We estimate the size of this interaction effect by measuring the tax expenditure for mortgage interest (that is, forgone revenue due to the MID) under four different scenarios for SALT deduction limit: $10,000, $20,000, $30,000, and $40,000. These scenarios assume that all expiring individual tax provisions of the TCJA are extended permanently. Figure 1 shows the results below.
If the SALT limit is maintained at $10,000 (and, again, assuming the expiring provisions of the TCJA extended), we project the MID tax expenditure will be $323 billion over the next decade. If the limit is instead raised to $20,000, the budget cost of the MID rises by $497 billion for the same reasons outlined above: a higher SALT cap means more itemizers and thus more mortgage interest deducted.

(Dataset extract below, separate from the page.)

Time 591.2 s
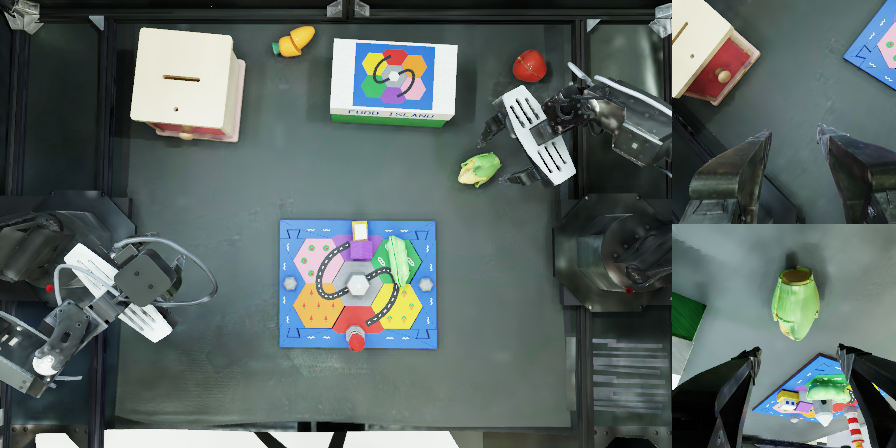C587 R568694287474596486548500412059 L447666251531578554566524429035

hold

Moving to an even higher SALT deduction limit, however, yields diminishing marginal returns. The ten-year MID tax expenditure is an estimated $583 billion under a $30,000 limit and $594 billion under a $40,000 limit. The idea is that once the SALT deduction limit reaches a high-enough level, there are relatively few taxpayers who do not itemize due to SALT deductibility rules. Therefore, further increasing the SALT deduction limitation does little to increase the number of itemizers and thus barely moves the aggregate revenue cost of the MID.
Footnotes
- Calculated by dividing mortgage interest deducted on Schedule A (from IRS SOI Table 2.1) by total mortgage interest paid by households for owner-occupied housing (from BEA NIPA Table 7.11).
- See https://www.jct.gov/publications/2018/jcx-81-18/ and https://www.jct.gov/publications/2018/jcx-34-18/
- JCT report: https://www.jct.gov/publications/2024/jcx-48-24/. See also Eastman, Scott and Anna Tyger. “The Home Mortgage Interest Deduction,” 2019 Tax Foundation https://taxfoundation.org/research/all/federal/home-mortgage-interest-deduction/ for a full discussion.
- See Hilber, Christian A. L., and Tracy M. Turner. “The Mortgage Interest Deduction and its Impact on Homeownership Decisions.” The Review of Economics and Statistics, vol. 96, no. 4, 2014, pp. 618–37, Glaeser, Edward L. and Jesse M. Shapiro. "The Benefits of the Home Mortgage Interest Deduction." Tax Policy and the Economy 2003 17:, 37-82, and Gruber, Jonathan, Amalie Jensen, and Henrik Kleven. 2021. "Do People Respond to the Mortgage Interest Deduction? Quasi-experimental Evidence from Denmark." American Economic Journal: Economic Policy 13 (2): 273–303. For research on the negative effects of TCJA on homeownership, see Hembre, Erik and Raissa Dantas, “Tax incentives and housing decisions: Effects of the Tax Cut and Jobs Act”, Regional Science and Urban Economics, Volume 95, 2022, 103800.
- The current tax debate involves discussions of current law versus current policy baseline. We understand there is movement to force the Congressional Budget Office (CBO) and JCT to use a current policy baseline in their scoring of the OBBBA.